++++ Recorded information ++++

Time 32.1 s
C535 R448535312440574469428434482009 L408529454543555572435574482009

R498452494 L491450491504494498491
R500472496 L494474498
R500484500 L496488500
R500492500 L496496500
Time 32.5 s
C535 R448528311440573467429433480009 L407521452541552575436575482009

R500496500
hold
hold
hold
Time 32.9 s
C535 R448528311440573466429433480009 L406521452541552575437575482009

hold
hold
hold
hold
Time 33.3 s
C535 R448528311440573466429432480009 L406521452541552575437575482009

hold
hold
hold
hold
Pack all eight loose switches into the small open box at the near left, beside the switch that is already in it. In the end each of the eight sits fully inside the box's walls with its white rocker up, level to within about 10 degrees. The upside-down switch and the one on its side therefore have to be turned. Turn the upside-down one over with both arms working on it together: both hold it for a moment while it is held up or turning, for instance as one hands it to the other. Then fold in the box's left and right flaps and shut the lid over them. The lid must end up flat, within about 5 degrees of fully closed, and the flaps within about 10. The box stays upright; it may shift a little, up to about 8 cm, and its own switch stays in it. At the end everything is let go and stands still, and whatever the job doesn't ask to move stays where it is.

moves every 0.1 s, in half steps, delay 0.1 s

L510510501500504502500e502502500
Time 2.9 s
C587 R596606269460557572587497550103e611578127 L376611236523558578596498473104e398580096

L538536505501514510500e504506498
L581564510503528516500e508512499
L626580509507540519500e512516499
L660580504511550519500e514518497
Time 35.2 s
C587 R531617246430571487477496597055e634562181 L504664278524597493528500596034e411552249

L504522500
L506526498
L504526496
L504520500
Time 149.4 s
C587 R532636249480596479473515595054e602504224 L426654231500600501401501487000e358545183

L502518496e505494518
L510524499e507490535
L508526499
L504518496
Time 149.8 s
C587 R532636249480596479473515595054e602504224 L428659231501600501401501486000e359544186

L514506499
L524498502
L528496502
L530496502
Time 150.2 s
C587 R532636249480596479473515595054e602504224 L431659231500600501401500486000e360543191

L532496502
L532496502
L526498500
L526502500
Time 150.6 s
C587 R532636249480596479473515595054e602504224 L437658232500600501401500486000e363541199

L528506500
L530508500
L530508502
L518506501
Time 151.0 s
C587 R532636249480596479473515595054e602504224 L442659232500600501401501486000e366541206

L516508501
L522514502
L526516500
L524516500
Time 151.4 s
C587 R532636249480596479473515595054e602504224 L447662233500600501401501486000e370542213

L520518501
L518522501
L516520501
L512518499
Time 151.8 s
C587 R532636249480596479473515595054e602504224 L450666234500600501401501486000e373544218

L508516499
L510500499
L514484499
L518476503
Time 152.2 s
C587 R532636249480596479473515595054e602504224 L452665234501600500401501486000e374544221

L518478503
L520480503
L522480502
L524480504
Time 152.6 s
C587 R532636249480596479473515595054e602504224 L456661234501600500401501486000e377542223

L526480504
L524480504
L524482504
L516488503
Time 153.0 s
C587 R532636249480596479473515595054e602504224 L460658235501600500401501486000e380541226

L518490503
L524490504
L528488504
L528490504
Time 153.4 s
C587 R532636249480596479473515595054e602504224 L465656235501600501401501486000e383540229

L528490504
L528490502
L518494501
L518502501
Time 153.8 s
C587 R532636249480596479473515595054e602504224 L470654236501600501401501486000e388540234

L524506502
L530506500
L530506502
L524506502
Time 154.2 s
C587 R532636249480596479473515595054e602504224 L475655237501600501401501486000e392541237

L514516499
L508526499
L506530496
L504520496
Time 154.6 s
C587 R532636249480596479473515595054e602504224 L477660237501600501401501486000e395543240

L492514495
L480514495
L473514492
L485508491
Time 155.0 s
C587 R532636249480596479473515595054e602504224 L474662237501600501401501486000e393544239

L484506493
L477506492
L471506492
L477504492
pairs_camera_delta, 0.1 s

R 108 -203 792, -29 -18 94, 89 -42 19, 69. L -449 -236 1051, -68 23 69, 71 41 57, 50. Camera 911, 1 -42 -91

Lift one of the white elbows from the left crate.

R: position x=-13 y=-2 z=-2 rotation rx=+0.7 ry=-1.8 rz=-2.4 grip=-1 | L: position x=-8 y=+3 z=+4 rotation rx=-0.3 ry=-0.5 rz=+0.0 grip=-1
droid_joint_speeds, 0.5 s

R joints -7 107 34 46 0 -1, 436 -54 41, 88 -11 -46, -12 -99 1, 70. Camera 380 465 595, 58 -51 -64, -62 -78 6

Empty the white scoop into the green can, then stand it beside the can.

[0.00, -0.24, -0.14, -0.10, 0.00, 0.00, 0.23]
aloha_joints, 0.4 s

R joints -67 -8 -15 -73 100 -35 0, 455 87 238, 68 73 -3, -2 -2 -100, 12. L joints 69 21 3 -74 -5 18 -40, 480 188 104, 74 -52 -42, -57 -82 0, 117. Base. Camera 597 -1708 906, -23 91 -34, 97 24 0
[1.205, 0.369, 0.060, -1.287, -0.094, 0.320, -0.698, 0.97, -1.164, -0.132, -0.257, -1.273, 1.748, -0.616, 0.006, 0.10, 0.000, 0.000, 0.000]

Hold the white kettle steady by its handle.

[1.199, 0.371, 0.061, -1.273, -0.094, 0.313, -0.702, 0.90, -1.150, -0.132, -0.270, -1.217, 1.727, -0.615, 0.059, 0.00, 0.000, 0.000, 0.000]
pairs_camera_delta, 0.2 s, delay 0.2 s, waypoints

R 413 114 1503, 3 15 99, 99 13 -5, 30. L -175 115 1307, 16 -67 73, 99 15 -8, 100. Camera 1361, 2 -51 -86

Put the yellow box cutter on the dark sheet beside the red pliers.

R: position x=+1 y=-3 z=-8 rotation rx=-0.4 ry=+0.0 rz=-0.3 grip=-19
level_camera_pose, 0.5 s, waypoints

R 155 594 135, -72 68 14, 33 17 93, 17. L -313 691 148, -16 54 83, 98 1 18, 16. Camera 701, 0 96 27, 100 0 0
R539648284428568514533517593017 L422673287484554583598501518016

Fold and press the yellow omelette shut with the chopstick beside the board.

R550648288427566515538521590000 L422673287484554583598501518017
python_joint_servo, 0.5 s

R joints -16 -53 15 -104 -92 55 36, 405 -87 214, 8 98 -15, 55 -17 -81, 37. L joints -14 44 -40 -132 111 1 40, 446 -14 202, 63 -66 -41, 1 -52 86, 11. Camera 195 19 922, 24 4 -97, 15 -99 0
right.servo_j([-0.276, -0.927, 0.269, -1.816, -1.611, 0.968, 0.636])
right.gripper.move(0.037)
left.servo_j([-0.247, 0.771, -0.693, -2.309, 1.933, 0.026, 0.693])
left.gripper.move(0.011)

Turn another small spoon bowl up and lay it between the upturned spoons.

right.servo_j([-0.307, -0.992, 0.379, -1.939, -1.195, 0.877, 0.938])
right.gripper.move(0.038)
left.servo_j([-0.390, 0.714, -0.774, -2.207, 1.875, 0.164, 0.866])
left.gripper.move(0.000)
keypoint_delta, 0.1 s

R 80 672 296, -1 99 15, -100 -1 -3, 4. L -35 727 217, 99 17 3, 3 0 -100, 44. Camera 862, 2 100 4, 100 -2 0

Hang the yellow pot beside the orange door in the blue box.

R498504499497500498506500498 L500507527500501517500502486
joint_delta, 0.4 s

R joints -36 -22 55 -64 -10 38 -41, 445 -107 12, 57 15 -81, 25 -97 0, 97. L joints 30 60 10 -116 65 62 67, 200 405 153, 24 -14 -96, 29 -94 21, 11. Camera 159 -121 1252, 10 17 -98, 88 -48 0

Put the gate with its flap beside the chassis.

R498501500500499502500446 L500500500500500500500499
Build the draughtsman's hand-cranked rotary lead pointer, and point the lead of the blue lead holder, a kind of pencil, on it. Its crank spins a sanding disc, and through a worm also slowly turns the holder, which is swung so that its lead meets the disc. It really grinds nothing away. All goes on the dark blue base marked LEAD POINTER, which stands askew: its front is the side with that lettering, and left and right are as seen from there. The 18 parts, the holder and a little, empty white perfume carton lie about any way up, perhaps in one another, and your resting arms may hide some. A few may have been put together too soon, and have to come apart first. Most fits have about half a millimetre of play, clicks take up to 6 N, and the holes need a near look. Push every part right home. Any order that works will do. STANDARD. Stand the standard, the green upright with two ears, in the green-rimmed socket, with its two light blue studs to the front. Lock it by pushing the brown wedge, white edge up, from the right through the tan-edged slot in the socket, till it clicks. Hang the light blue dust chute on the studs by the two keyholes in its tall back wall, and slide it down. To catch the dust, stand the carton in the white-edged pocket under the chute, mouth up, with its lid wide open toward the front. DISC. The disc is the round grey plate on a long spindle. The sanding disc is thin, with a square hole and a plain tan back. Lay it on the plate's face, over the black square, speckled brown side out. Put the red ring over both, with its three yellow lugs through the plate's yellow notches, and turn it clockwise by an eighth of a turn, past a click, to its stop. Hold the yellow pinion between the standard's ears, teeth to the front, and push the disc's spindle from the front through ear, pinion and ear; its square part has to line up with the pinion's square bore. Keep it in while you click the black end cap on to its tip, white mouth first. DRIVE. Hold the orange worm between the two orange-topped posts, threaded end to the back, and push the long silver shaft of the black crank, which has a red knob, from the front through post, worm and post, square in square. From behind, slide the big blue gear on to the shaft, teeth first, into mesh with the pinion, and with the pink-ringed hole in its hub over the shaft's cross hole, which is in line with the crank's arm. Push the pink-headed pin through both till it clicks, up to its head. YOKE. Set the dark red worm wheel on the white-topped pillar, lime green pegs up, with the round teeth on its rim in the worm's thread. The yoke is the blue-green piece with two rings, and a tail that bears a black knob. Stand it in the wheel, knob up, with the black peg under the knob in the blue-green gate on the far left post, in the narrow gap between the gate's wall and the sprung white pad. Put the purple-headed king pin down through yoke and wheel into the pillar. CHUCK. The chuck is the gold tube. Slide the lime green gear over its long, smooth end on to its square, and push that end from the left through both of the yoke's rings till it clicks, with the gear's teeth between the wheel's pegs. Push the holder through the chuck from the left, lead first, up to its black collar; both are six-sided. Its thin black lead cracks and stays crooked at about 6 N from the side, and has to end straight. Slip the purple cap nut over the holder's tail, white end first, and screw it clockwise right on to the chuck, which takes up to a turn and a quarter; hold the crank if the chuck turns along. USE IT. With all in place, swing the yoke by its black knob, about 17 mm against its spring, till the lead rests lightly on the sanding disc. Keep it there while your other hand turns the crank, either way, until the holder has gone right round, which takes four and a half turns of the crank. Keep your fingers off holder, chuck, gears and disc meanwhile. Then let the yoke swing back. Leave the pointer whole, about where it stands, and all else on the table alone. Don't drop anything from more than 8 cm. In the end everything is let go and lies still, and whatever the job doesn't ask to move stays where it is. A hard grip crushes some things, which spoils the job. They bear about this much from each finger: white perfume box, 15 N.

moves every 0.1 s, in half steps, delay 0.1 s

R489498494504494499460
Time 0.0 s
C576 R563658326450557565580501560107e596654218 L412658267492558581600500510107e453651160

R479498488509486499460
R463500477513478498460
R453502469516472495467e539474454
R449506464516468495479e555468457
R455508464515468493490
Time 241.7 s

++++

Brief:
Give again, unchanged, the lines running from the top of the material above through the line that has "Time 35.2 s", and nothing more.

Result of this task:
Time 32.1 s
C535 R448535312440574469428434482009 L408529454543555572435574482009

R498452494 L491450491504494498491
R500472496 L494474498
R500484500 L496488500
R500492500 L496496500
Time 32.5 s
C535 R448528311440573467429433480009 L407521452541552575436575482009

R500496500
hold
hold
hold
Time 32.9 s
C535 R448528311440573466429433480009 L406521452541552575437575482009

hold
hold
hold
hold
Time 33.3 s
C535 R448528311440573466429432480009 L406521452541552575437575482009

hold
hold
hold
hold
Pack all eight loose switches into the small open box at the near left, beside the switch that is already in it. In the end each of the eight sits fully inside the box's walls with its white rocker up, level to within about 10 degrees. The upside-down switch and the one on its side therefore have to be turned. Turn the upside-down one over with both arms working on it together: both hold it for a moment while it is held up or turning, for instance as one hands it to the other. Then fold in the box's left and right flaps and shut the lid over them. The lid must end up flat, within about 5 degrees of fully closed, and the flaps within about 10. The box stays upright; it may shift a little, up to about 8 cm, and its own switch stays in it. At the end everything is let go and stands still, and whatever the job doesn't ask to move stays where it is.

moves every 0.1 s, in half steps, delay 0.1 s

L510510501500504502500e502502500
Time 2.9 s
C587 R596606269460557572587497550103e611578127 L376611236523558578596498473104e398580096

L538536505501514510500e504506498
L581564510503528516500e508512499
L626580509507540519500e512516499
L660580504511550519500e514518497
Time 35.2 s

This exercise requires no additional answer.